Wydarzenia

Mieszkaniec Tarnobrzega odpowie za dwukrotne dokonanie rozboju

Data publikacji 26.02.2022

33-letni mieszkaniec Tarnobrzega podejrzany jest o dwukrotne dokonanie rozboju. W styczniu, sprawca zaatakował wracającego z zakupów mężczyznę, zabierając mu prawie 500 złotych. Miesiąc później, ten sam 33-latek, na chodniku zaatakował mężczyznę i zabrał mu telefon komórkowy. Za popełnione przestępstwa grozi mu kara do 12 lat pozbawienia wolności.

W połowie stycznia br. policjanci zostali powiadomieni  o rozboju. Do zdarzenia doszło na klatce schodowej w bloku przy ul. Kochanowskiego w Tarnobrzegu. Policjanci zajmujący się tą sprawą ustalili, że sprawca przestępstwa, będąc w sklepie spożywczym widział jak jeden z klientów, odbiera resztę z pięćsetzłotowego banknotu. Gdy tarnobrzeżanin wyszedł z zakupami, mężczyzna zaczepił go, a następnie odprowadził do miejsca zamieszkania. Gdy obaj weszli do klatki schodowej, napastnik używając siły, zabrał poszkodowanemu 460 złotych i uciekł.

Niespełna miesiąc później, ten sam sprawca dokonał kolejnego rozboju. Będąc w rejonie ul. Waryńskiego, zaatakował innego mężczyznę. Wcześniej spożywał z nim alkohol. Jego łupem padł telefon komórkowy oraz drobna kwota pieniędzy.
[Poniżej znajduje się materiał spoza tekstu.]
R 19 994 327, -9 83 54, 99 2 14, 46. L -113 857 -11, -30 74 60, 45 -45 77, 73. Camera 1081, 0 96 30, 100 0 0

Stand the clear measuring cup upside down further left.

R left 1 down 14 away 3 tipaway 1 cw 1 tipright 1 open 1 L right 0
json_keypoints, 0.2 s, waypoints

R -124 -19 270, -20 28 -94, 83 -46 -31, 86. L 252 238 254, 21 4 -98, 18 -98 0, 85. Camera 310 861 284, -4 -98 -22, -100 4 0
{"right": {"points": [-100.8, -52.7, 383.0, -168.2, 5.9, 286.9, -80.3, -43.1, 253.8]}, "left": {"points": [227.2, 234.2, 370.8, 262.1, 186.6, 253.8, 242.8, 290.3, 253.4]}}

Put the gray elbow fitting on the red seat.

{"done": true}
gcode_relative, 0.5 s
Sprawca przestępstwa uciekł w nieznanym kierunku. Pokrzywdzony o całym zdarzeniu zaalarmował policjantów. Jeden z patroli, po uzyskaniu rysopisu napastnika, zauważył mężczyznę w jednym ze sklepów przy ul. Sienkiewicza i zatrzymał go.
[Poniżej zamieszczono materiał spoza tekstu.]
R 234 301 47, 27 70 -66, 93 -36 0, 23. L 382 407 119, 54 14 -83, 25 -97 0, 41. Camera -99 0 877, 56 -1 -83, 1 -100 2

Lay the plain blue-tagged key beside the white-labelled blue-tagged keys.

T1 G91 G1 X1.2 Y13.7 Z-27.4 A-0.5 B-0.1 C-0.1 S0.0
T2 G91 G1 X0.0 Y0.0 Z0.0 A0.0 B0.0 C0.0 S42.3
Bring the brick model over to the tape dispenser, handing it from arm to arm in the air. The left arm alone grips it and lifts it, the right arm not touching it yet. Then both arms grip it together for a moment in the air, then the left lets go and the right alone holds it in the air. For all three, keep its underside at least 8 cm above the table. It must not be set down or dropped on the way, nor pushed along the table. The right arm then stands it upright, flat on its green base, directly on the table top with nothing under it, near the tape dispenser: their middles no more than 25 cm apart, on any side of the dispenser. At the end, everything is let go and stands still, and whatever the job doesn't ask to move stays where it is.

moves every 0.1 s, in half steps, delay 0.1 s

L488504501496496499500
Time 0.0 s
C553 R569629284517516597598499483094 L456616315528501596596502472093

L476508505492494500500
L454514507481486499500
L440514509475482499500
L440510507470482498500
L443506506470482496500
Sprawcą okazał się 33-letni mieszkaniec Tarnobrzega. Mężczyzna był pijany. Badanie urządzeniem wykazało 3,17 promila alkoholu w jego organizmie. Sprawca trafił do policyjnej izby zatrzymań w celu wytrzeźwienia oraz dalszych czynności. Funkcjonariusze przesłuchali 33-latka i przedstawili mu dwa zarzuty.
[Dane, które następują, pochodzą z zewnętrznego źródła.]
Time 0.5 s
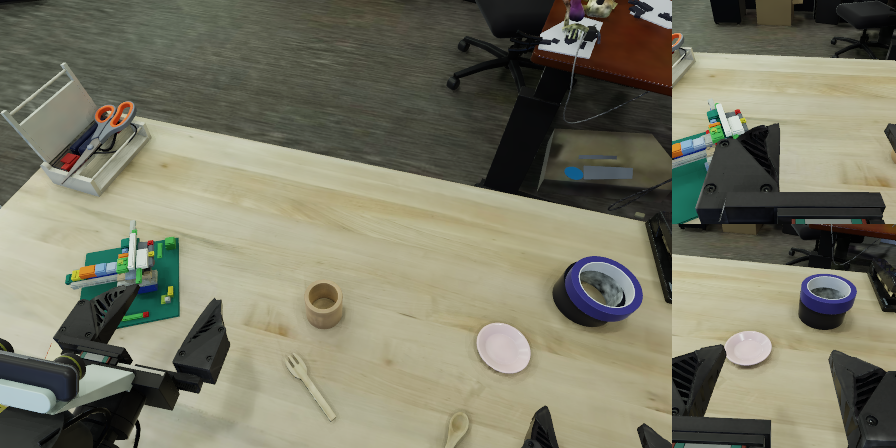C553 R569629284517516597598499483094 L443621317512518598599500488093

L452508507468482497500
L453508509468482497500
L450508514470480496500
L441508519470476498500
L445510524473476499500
Na podstawie zebranego materiału dowodowego, prokurator zastosował wobec podejrzanego środek zapobiegawczy w postaci policyjnego dozoru oraz zakazu kontaktowania i zbliżania się do pokrzywdzonych.

Za popełnione przestępstwo, mężczyźnie grozi kara do 12 lat pozbawienia wolności. O jego dalszym losie zdecyduje teraz sąd.